Defining Moral Culture in John Paul II's Footsteps


By Joelle Santolla
Special to the Herald
(From the issue of 8/30/07)

Totus Tuus.
I certainly expected to see Pope John Paul II’s motto, “totally yours,” at certain sites in his homeland of Poland, perhaps at his former residence or his birthplace.
But walking early one Saturday morning into Krakow’s main train station, I was surprised to see the motto emblazoned across the side of a public train. “The Pope’s Train,” which was blessed by Pope Benedict XVI in 2006, carries pilgrims between Wadowice, John Paul’s hometown, and Krakow, the city where he was ordained a priest and later served as archbishop.
The Pope’s Train took me to Kalwaria Zebrzydowska, the home of the second most important pilgrimage site in Poland. The site includes the 17th-century Baroque Church of the Angelic Mother of God and more than 40 chapels scattered among the surrounding woods.  
While I only rode the Pope’s Train once in my three weeks in Krakow, it sent a clear outward message about the inner faith of the Polish people as well as the constant presence of John Paul in their lives today.
I was in Poland for the Tertio Millennio Seminar on the Free Society, a 16-year-old program that brings together 30 students from North America and Eastern Europe to discuss Catholic social teaching. I learned much about the papacy of John Paul II and the essential role he played in shaping the political and cultural landscape of Poland.
At the heart of the vibrant moral culture of Poland is literally “cult,” or worship, something the late Holy Father taught was the most important of three necessary ingredients in a free and virtuous society. This same culture survived the more than 100 year period during which Poland did not appear on a map of Europe.
While the Poles attending the seminar brought their experience of a sound moral culture to the discussion, the American and Canadian students could speak to the other two key elements of a free and virtuous society — a democratic political system and a free market economy.
The program was hosted by the Polish Dominicans at their order’s historic priory just off the main square in the cultural center of Krakow. The Dominicans, as well as many other orders of priests and sisters, fit perfectly into the daily rhythm of life in the city. Sisters walking through the square toting backpacks, perhaps on their way to the Jagiellonian University (where John Paul II studied) are nearly as common as businessmen on their way to work.
Our lectures centered around Pope John Paul II’s encyclical “Centesimus Annus,” and were led by John Paul II biographer and Arlington Catholic HERALD columnist George Weigel; Dominican Fathers Maciej Zięba and Jaroslaw Kupczak; Father Richard John Neuhaus, editor of First Things; Legionaries of Christ Father Thomas Williams, dean of theology at Regina Apostolorum University in Rome; and Russell Hittinger, Warren Professor of Catholic Studies at the University of Tulsa, Okla.
A discussion among students from countries like Canada, Poland, Estonia, Croatia and Ukraine about a free and virtuous society brought to light very different opinions of what is free and what is virtuous.
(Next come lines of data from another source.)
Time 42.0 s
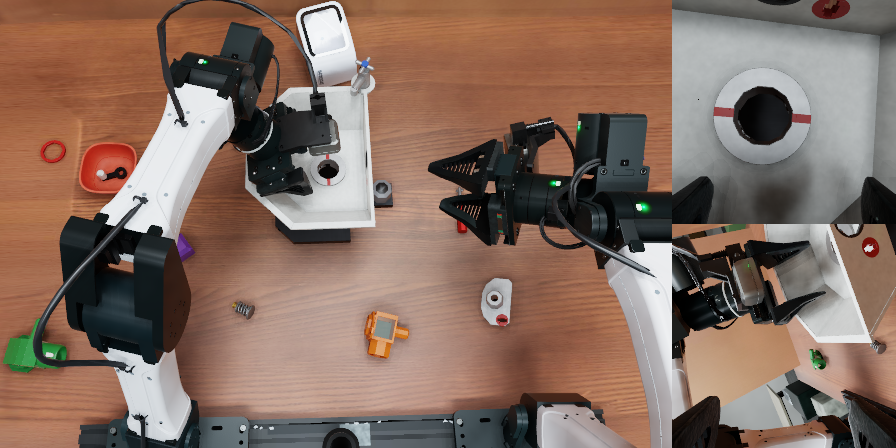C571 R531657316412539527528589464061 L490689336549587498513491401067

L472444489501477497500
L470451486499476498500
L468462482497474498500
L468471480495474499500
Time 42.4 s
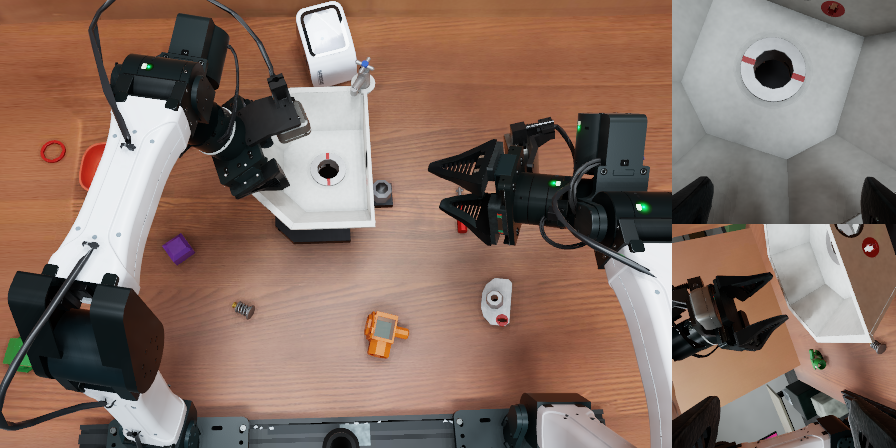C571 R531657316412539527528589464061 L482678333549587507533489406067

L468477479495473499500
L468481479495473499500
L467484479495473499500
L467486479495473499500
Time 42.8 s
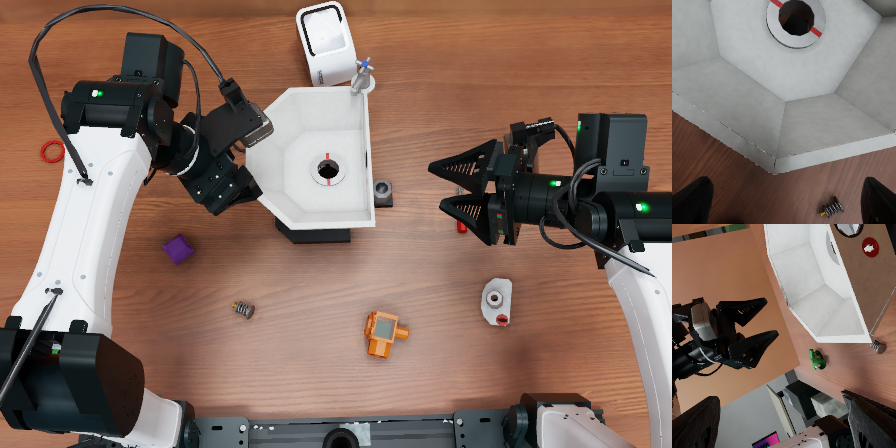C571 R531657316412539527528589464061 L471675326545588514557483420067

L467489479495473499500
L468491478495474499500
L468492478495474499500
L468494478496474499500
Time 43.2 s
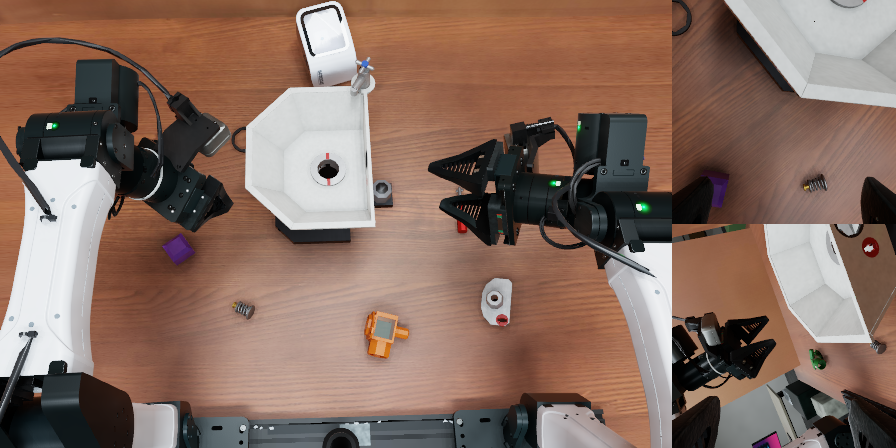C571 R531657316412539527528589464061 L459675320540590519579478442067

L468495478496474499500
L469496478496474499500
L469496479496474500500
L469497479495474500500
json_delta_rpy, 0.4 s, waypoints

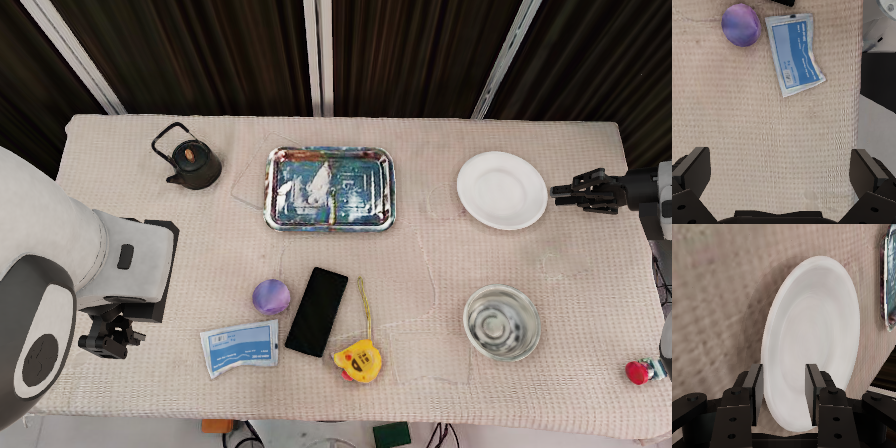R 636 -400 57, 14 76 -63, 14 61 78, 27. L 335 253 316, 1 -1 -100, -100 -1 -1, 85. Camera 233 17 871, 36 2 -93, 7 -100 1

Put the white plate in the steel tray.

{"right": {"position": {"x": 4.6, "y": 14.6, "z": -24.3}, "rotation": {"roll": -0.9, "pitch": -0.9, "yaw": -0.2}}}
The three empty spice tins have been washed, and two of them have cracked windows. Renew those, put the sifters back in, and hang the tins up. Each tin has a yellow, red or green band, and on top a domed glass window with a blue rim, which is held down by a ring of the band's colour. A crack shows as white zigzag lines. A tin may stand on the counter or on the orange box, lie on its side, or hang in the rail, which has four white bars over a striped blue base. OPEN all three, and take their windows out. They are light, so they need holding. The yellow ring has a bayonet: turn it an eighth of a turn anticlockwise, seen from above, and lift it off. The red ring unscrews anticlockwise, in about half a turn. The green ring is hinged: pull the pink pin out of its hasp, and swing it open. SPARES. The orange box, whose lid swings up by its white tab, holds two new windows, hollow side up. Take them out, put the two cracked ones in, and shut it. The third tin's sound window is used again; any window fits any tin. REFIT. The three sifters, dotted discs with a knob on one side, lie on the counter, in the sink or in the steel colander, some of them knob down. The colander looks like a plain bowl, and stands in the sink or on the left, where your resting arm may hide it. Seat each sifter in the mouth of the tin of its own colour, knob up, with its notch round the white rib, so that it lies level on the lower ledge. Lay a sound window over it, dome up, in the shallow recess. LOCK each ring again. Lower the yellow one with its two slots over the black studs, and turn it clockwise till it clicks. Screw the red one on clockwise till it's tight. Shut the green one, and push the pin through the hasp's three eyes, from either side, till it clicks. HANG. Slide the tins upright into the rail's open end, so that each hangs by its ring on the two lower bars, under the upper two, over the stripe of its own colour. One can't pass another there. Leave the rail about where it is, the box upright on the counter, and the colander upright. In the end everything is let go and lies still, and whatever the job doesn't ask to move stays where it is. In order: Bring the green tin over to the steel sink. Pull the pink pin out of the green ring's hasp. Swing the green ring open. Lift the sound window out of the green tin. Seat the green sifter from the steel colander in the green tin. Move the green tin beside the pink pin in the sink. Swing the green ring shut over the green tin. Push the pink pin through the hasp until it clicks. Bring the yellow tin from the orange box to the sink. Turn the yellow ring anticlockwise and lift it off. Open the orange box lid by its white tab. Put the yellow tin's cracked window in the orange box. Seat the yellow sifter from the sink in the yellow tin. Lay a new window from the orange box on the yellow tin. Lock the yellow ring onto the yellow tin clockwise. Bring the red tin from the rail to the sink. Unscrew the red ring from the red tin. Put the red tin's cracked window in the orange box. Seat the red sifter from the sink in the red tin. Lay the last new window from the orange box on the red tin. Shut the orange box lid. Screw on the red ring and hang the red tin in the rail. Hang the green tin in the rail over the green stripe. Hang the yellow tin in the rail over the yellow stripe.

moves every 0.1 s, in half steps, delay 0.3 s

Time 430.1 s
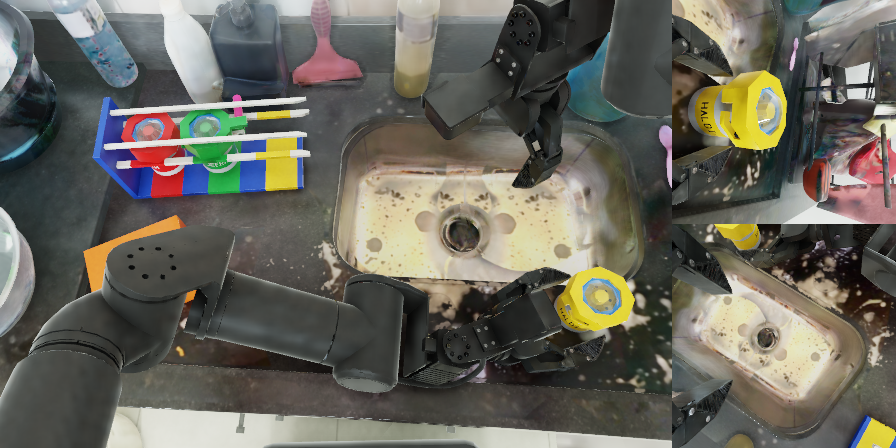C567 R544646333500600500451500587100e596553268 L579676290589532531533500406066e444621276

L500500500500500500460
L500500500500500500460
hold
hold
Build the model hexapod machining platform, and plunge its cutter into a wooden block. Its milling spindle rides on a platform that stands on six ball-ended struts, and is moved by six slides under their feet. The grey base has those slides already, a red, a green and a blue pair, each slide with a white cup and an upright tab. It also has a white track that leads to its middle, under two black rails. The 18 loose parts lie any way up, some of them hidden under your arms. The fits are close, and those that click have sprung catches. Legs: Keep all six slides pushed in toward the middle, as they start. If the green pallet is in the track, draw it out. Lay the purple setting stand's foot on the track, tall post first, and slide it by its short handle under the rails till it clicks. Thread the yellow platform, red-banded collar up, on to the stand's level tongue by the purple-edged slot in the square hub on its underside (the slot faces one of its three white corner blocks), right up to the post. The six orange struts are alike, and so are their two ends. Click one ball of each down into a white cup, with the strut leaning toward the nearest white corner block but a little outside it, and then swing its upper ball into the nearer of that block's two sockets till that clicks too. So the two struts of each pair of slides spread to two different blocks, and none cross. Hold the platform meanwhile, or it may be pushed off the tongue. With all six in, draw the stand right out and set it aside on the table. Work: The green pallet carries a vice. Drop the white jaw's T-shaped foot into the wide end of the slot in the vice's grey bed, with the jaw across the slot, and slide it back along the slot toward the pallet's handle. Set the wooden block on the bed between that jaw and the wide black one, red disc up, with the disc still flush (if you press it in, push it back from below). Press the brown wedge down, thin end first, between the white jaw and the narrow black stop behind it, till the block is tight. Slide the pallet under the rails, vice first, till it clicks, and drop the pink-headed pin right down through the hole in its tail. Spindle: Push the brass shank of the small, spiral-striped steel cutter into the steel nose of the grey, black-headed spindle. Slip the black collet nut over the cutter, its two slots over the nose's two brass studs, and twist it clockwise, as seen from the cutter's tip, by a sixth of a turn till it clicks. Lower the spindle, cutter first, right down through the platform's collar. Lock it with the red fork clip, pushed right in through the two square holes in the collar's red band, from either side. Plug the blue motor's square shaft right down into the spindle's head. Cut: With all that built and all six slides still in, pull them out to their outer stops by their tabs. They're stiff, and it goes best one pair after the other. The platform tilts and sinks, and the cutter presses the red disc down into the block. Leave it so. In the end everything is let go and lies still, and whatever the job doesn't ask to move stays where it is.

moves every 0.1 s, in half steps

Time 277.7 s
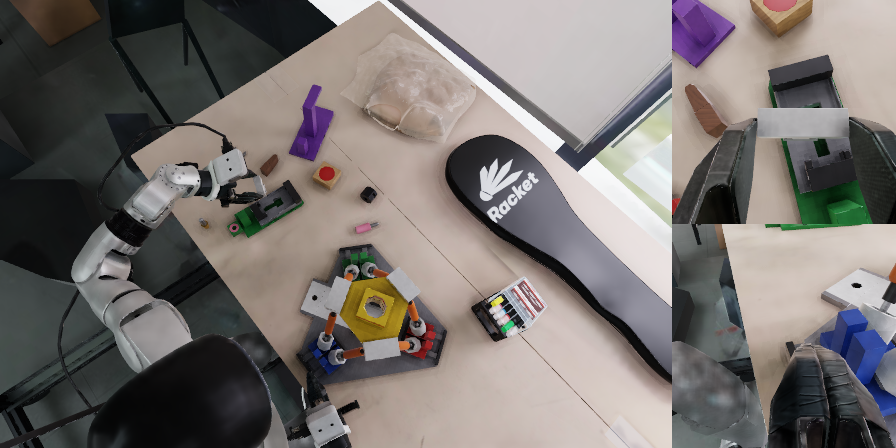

The opportunity to discuss culture and political systems with peers whose cultures were suppressed for a generation, and who have known communism as more than a concept in a textbook was priceless. My ideas of freedom and liberty were challenged, and I was confronted with the truth that our version of democracy in America is not flawless — that our moral culture must be just as strong as our polity and our economy to be truly free.
The Shrine of Our Lady of Czestochowa, with its revered Black Madonna icon and the Convent of St. Faustina, who communicated to the world Jesus’ message of Divine Mercy, was another testament to the public faith of the Polish people. The Auschwitz and Birkenau extermination camps and the Communist-designed factory town of Nova Huta were manifestations of the horrors of a society that is forcibly devoid of culture, faith and democracy.
The end of the three week seminar was bittersweet, and while I am glad to be back in the United States applying what I learned there, occasionally when the doors close on the Metro I shut my eyes and imagine I am riding the Pope Train home.

Santolla is an associate in the Office of Communications for the Diocese of Arlington.